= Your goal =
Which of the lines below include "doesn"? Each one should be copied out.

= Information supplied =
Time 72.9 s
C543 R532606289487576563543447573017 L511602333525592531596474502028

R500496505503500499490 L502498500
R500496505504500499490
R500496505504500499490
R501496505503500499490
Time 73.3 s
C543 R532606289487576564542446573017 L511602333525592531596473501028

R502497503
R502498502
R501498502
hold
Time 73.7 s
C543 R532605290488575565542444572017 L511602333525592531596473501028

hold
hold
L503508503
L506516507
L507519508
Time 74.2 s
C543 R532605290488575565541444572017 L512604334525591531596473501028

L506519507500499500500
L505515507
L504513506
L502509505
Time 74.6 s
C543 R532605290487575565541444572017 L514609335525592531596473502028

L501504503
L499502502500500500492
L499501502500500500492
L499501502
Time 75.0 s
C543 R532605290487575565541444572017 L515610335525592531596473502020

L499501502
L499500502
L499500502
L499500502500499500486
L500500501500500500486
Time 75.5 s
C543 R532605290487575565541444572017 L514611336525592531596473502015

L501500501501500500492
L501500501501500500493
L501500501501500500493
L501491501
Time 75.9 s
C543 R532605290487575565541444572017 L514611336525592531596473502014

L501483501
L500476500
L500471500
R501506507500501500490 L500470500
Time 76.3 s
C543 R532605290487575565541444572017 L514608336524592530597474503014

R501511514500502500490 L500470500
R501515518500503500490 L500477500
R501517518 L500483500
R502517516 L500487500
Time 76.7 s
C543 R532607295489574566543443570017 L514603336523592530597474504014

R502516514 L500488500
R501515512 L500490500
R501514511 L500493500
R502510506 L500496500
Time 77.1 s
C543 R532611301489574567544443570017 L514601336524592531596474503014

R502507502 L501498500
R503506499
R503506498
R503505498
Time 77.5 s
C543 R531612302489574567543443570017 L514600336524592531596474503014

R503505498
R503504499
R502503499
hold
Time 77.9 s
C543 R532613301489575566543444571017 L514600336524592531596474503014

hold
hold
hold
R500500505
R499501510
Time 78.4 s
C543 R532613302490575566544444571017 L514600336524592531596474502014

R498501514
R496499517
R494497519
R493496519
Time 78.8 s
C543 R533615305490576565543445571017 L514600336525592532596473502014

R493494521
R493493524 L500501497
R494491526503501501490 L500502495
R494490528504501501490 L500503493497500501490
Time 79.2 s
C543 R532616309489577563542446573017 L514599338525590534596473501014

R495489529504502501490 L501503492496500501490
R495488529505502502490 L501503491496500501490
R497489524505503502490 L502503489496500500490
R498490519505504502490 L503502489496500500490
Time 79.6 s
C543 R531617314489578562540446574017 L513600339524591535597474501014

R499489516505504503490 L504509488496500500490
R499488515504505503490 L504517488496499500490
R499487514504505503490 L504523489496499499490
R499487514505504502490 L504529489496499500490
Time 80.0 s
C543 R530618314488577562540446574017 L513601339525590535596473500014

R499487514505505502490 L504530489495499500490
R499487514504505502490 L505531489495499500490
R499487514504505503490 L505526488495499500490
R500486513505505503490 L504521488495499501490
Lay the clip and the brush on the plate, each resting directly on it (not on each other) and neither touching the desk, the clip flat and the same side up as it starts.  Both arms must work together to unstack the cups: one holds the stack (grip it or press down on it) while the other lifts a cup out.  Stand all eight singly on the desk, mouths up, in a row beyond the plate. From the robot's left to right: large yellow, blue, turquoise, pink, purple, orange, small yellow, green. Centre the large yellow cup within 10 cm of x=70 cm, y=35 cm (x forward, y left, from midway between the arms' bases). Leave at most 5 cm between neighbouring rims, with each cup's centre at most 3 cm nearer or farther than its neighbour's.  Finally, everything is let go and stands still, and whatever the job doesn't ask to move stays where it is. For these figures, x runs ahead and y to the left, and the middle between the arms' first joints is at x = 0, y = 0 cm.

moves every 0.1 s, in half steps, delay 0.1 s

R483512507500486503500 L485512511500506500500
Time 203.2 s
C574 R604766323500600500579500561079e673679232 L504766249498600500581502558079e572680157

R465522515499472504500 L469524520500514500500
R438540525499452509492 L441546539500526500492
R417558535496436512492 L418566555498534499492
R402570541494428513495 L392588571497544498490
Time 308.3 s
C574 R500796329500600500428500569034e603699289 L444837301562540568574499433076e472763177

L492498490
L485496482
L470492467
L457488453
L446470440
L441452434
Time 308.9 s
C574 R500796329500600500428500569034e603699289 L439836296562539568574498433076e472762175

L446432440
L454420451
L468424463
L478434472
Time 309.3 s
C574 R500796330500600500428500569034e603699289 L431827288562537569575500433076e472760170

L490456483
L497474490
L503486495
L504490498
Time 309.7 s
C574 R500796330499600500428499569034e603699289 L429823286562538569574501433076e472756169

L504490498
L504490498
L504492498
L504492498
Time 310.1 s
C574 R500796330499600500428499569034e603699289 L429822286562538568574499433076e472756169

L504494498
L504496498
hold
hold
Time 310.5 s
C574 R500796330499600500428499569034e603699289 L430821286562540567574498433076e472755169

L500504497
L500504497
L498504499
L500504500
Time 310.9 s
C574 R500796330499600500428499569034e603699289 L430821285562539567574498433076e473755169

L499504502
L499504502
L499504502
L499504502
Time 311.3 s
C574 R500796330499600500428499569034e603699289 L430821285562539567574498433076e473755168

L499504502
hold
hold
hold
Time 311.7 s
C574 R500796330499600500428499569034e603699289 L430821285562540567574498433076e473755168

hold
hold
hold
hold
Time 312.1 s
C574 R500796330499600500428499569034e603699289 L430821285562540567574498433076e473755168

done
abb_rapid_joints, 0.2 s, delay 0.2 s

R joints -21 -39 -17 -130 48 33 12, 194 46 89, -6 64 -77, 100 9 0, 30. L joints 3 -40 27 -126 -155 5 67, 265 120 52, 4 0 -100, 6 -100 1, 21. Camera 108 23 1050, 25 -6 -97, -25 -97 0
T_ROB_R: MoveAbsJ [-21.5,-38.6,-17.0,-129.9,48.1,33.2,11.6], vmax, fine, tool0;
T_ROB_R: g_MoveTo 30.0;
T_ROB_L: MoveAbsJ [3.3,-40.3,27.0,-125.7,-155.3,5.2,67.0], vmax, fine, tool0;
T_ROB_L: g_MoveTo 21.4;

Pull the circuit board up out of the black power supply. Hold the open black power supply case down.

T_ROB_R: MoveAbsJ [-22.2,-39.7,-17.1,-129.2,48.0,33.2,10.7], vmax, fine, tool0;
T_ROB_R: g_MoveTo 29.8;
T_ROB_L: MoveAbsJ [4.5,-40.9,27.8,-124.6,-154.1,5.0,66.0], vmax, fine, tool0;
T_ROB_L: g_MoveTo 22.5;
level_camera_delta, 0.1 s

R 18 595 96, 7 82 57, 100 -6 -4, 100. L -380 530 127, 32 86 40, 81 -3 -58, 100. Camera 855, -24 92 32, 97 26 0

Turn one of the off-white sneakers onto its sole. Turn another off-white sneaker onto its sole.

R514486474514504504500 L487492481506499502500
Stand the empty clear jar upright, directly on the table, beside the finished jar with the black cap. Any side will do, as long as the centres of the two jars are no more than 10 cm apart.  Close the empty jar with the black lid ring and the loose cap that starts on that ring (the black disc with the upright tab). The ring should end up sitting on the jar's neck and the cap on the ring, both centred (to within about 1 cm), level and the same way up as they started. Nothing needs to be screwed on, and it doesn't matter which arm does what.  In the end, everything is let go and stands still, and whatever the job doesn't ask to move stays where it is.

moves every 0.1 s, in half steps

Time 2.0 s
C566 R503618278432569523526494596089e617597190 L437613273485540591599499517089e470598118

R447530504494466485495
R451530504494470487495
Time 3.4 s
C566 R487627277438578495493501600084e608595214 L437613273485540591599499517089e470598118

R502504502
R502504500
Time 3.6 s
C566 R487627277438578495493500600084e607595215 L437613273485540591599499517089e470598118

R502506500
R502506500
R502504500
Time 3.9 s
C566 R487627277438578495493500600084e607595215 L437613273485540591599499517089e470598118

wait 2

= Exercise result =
Lay the clip and the brush on the plate, each resting directly on it (not on each other) and neither touching the desk, the clip flat and the same side up as it starts.  Both arms must work together to unstack the cups: one holds the stack (grip it or press down on it) while the other lifts a cup out.  Stand all eight singly on the desk, mouths up, in a row beyond the plate. From the robot's left to right: large yellow, blue, turquoise, pink, purple, orange, small yellow, green. Centre the large yellow cup within 10 cm of x=70 cm, y=35 cm (x forward, y left, from midway between the arms' bases). Leave at most 5 cm between neighbouring rims, with each cup's centre at most 3 cm nearer or farther than its neighbour's.  Finally, everything is let go and stands still, and whatever the job doesn't ask to move stays where it is. For these figures, x runs ahead and y to the left, and the middle between the arms' first joints is at x = 0, y = 0 cm.
Stand the empty clear jar upright, directly on the table, beside the finished jar with the black cap. Any side will do, as long as the centres of the two jars are no more than 10 cm apart.  Close the empty jar with the black lid ring and the loose cap that starts on that ring (the black disc with the upright tab). The ring should end up sitting on the jar's neck and the cap on the ring, both centred (to within about 1 cm), level and the same way up as they started. Nothing needs to be screwed on, and it doesn't matter which arm does what.  In the end, everything is let go and stands still, and whatever the job doesn't ask to move stays where it is.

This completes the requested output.